Firstly I'd like to introduce you to the repo that contains the examples. You can see there are a number or index files each one is designed to be run with node indexFileName.js and will give a coloured output to the terminal.

https://github.com/DamianStanger/streams101

I aim to produce and demo some simple code that you can then play with, change the high watermark settings and the numbers of messages with a view to allowing you to gain a better understanding of how streams work yourselves.

Object mode

First a quick note that all the examples given below use streams in object mode. This is because in my case I'm investigating how I can get more performance out of my streams when pulling messages off an SQS queue. So to use object mode makes sense but all the concepts will be similar if you're dealing with chunked streams. The exception here is writing in an asynchronous manner, for example you would not want to write multiple chunks to a file stream asynchronously as your chunks would get all mixed up in the resultant file.

Demo - Fast reading, fast writing

Execute: node 01_indexSync.js
Example results: ./results/01_indexSync.log

The firstly simple demo that shows what happens when the reader and the writer are not IO bound, they are totally synchronous and there are no callbacks or promises involved. The results can be seen in indexSync.log.

Even though the high watermark is set to 2 in each stream there is only ever one message in any of the streams at once. This is because the processing of the message within each stream is CPU bound and so gives the event loop no time to do some other work, including pulling the next message into a buffer.

Notice that it’s the reader that ends the process by sending a null message through the system when it is finished the set number of reads. If you were to comment the push(null) statement out, then the transform and write streams will not know when to finish and so wont execute the _final method.

Demo - Back pressure

Execute: node 02_indexBackPressure.js
Example results: ./results/02_indexBackPressure.log

Here the writer has not been wired into the pipe and so this gives the opportunity to see what occurs when the reader reads until all the buffers are full. The high watermark is set to 5 for each stream so you can see that 15 messages are read, 5 of which are transformed to fill the write buffer of the transform stream. 5 will be stuck in the read buffer of the transform stream and 5 will be in the outgoing buffer of the read stream. At this point all the streams are paused and since there is no writer to trigger a drain then there are no more callbacks to process and the process ends.

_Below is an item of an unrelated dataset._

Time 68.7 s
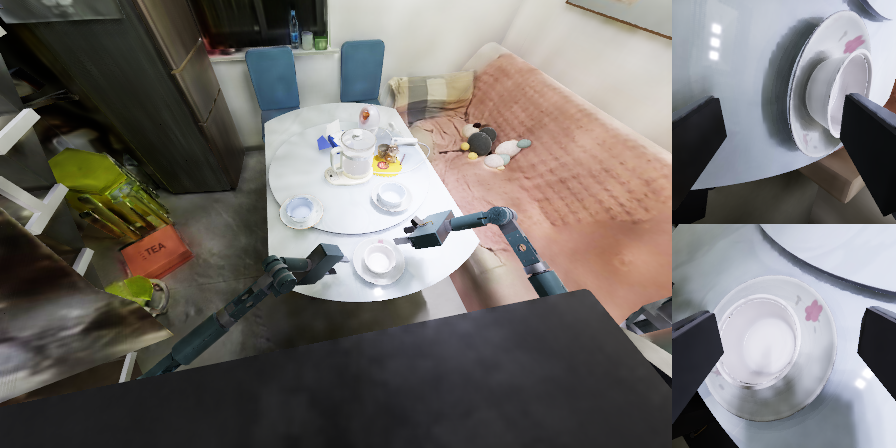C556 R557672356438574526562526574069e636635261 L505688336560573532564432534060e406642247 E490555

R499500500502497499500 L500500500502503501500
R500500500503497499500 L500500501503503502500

A selection of the log is shown below with a little removed to make for a clearer example, see the full log in the repo. Notice how on lines 23 and 33 a zero is returned indicating that the stream is going to pause.

++ 1 Read        <----+
++ 2 Read             |
++++ 1 Transform      |
++ 3 Read             | These 5 messages went straight
++++ 2 Transform      | through the _transform method
++ 4 Read             | and into the write buffer of
++++ 3 Transform      | the transform stream
++ 5 Read             |
++++ 4 Transform      |
++ 6 Read          <----+
++++ 5 Transform <----+ |
++ 7 Read               |
++ 8 Read               | These 5 messages are in the
++ 9 Read               | Transform streams read buffer
++ 10 Read       <------+
++ 11 Read       <----+
++ 12 Read            | These messages are in the
++ 13 Read            | read streams outgoing buffer
++ 14 Read            |
++ 15 Read       <----+


Demo - Slow writing

Execute: node 03_indexSyncSlow.js
Example results: ./results/03_indexSyncSlow.log

Here I have added a slow write operation to the writer, this now operates in the same manner as the walk through I did above titled 'Backpressure drain and resume'. The highwatermark is set to 2 for all streams, and we are processing 10 messages. The results of running this can be seen here (again I've removed some log lines for brevity).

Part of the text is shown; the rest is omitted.